Al hacerlo, Myriah alzó ambas cejas y abrió sus dos ojos de par en par, horrorizada. Eran decenas... No, cientos, cientos de soldados rojizos que corrían hacia ellos, empuñando espadas, lanzas, hachas o mazas. Myriah sintió el miedo clavar sus fríos puñales en su pecho. La idea de replegarse la tentó, pero no era hora de paniquearse, ni de esconderse, sino de pelear.

—¡Lanzas listas!

—¡Sí, señora!

«Nunca antes me habían dicho señora...». «No está mal», sonrió.

—¡El impacto será doloroso!

—¡No lo dudo! —dijo una de las lanceras.

—¡Pero resistiremos! —aseveró Myriah—. ¡¿O es que acaso se olvidaron de nuestro lema, el lema de la gente libre?! —golpeó el suelo con el borde de su escudo, clavando una rodilla en el empedrado—. ¡Nunca Doblegado, Nunca Roto!

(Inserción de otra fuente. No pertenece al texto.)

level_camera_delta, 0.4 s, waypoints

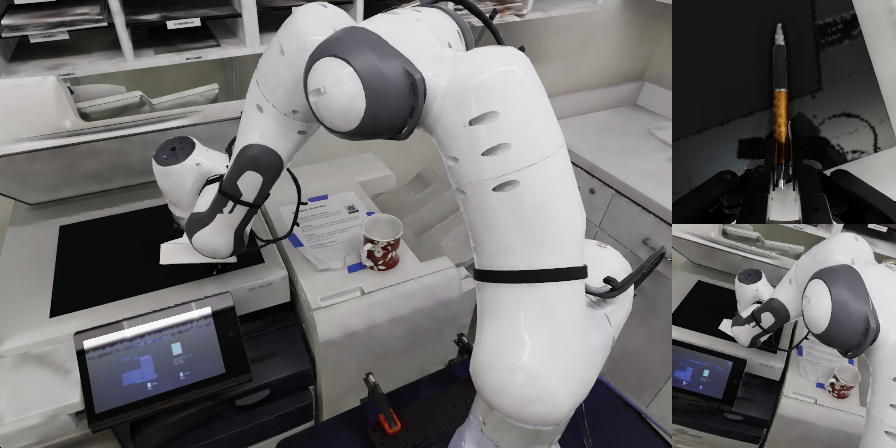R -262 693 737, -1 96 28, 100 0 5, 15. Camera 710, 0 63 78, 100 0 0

—¡Nunca Doblegado, Nunca Roto! —rugieron los dornienses al unísono.

—¡Nunca Doblegado, Nunca Roto! —bramaron los braavosi pese a que aquella frase no era suya.

No, sí era propia de ellos, al igual que de todos los determinados y valientes dispuestos a luchar con uñas y dientes por su derecho a la libertad. La incertidumbre y la vacilación se desvanecieron, reemplazadas por el coraje infundido por la leyenda escrita en las máximas de los Martell, por ese grito de guerra, de desafío.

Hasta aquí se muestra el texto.